Rough Notes:
Credit: Rens van der Sluijs
Dec 04, 2007
The Mountain of the Gods
Worldwide traditions say that a cosmic mountain once rose to the center of the sky, joining heaven and earth. Now plasma science offers a confirming witness, in the behavior of high-energy plasma discharge.The ancients lived in the shadow of a colossal mountain identified as the abode of the gods. The Sumerians and the Babylonians knew it as the Khursag or the Kur, and as early as the 23rd century BCE it was depicted on the victory stele of king Naram-Sin of Akkad, shown above. The two stars on the apex identify the rock as the residence of celestial powers to whom the mighty ruler pays homage for his victory.
This 'cosmic mountain' was given different names in different cultures. The Egyptians knew it as the Primordial Mound, the Israelites as Sinai and Zion, and the Greeks as Olympus andParnassus. Further afield, the Indians called the divine peak Meru or Sumeru, the Chinese Kun-lun, Sung-shan, or Bu-zhou, the Icelanders Himinbjörg, the Aztec Colhuacan, and the Choctaw Nunne Chaha.
During the 20th century, specialists in each of these cultural areas have tended to downplay the role of the cosmic mountain, arguing that the sacred peaks and pinnacles mentioned in the ancient writings were nothing more than the mountains found locally. According to them, Naram-Sin's 'mountain of the sun' simply referred to the Zagros Mountains, over which the sun appears to rise for the natives of northern Mesopotamia. But these scholars have vastly underrated the importance of the theme.

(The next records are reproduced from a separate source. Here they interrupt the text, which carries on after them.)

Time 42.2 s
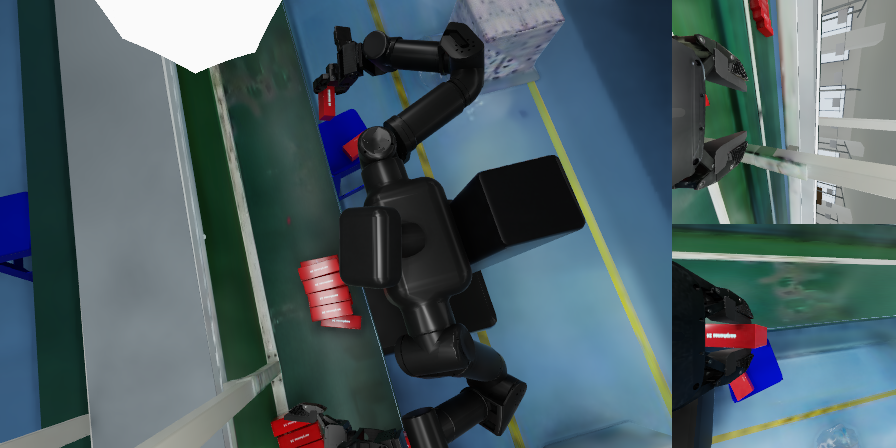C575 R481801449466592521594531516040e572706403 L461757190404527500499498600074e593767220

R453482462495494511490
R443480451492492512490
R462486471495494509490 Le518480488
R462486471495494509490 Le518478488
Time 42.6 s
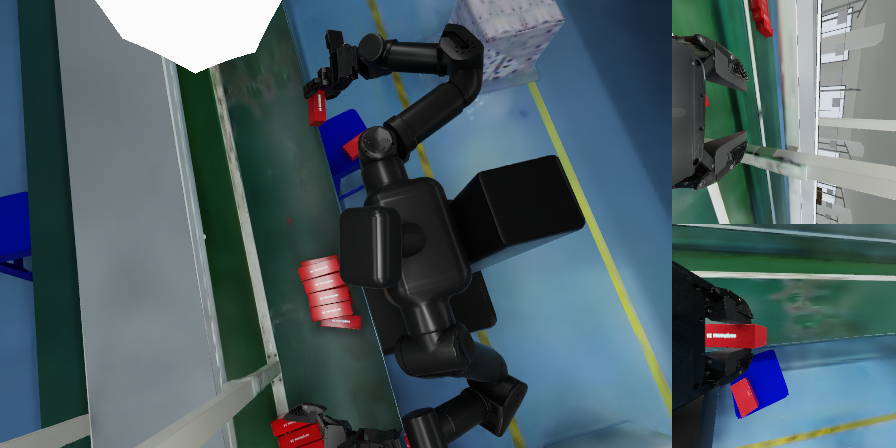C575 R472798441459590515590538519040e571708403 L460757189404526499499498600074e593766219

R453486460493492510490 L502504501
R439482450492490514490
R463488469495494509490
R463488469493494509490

As 19th-century researchers have ably demonstrated, the reports given of the cosmic mountain in mythology indicate that it was a highly unusual object, rooted in a universal archetype. The mountain's height was prodigious, reaching from the deepest underworld to the top of the sky. At the creation of the world, it rose up from the waters of chaos, pushing heaven and earth apart as it grew. It stood exactly in the centre of the universe and the forces of four cardinal directions met at its summit. It was of a luminous substance, ablaze with fire, or decked with gold and silver. Two peaks crowned its summit. A bird was seated on its top, called Anzu or Imdugud in Babylonia, Phoenix in Egypt, Garuda in India, and the thunderbird Wakinyan among the Sioux. Its interior was hollow and filled with a mysterious substance identified as the juice of life, the divine breath, a perpetual flame, lightning, or the waters of the flood. The souls of the dead traversed it on their way from the underworld to the sky or vice versa. The mythical hero or ancestor climbed it as part of his quest. And the Golden Age ended when the mountain was ripped apart, the flood gushed forth, and the bond between heaven and earth was broken.
Each of these pervading themes shows that the cosmic mountain hardly answers to any familiar phenomenon in the natural world. Clearly, it was a feature of the mythological landscape that was independently localised when different cultures identified it with different rocks in their own environment. The striking parallels cry out for an explanation nonetheless. The detailed agreement of its characteristics in cultures from far-flung corners of the world shows that there is definitely some reality behind it. And this is where plasma comes in. The remarkable synthesis between the most up-to-date findings of plasma physicists and the artefacts and traditions of ancient mankind has the potential to cast a refreshing light on the subject.
The present interdisciplinary investigation suggests that the features of the cosmic mountain—and dozens of additional motifs—can be satisfactorily accounted for if the object commemorated in these traditions included a heaven-spanning plasma discharge tube, formed during the late Palaeolithic in response to high-energy disturbances in the geomagnetic field. Extensive laboratory experiments performed under the auspices of plasma physicist Anthony Peratt have shed much light on the specifics of the morphological 'cycle' such a plasma column would have gone through. Down to the finest and most unusual details, this sequence matches the profile of the mythic “mountain of the gods”.
The myth of the cosmic mountain, therefore, deserves rigorous cross-cultural exploration. Where cultures agree on unique details, this consensus is evidence, and may well provide vital information about the ancient natural environment, suggesting promising lines for scientific investigation.